В 1907 году в компании танцовщицы Иды Рубинштейн, его знакомой по театру Комиссаржевской, он посетил Грецию, чтобы собрать информацию для исследования об античном театре. Здесь он начал работу над большим исследованием об Аполлоне, которое позднее станет составной частью итогового труда – «Гиперборейского гимна». Одним из результатов поездки стал вывод, что истоком и сердцем античного театра является литургический танец. Результаты своих изысканий Волынский показал в Берлине «старейшине» классических филологов Ульриху фон Виламовицу-Мёллендорфу и заручился его одобрением.
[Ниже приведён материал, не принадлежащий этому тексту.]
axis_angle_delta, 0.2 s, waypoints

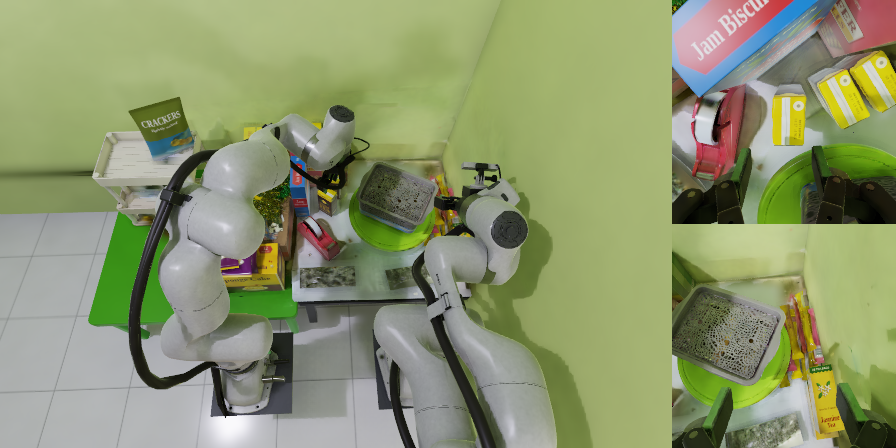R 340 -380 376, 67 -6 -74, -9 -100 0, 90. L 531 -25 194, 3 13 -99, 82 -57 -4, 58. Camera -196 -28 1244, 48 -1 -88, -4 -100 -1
Сам классический танец, принципом которого является «чувство, управляемое по законам логики», Волынский с уверенностью отнес к «царству Аполлона» – «он органически противоположен всему дионисическому. Вакхические струи могут врываться в него только извне, секундными эпизодами, не разрушающими его единой цельности» [33] . Со своей новой подругой Идой Волынский ездит и в Северную Европу – Бельгию и Нидерланды, там он изучает творчество голландских художников, в первую очередь – Рембрандта.

33

Волынский, А.Л. Книга ликований. Азбука классического танца. – Л.: Хореографический техникум, 1925. – С. 224.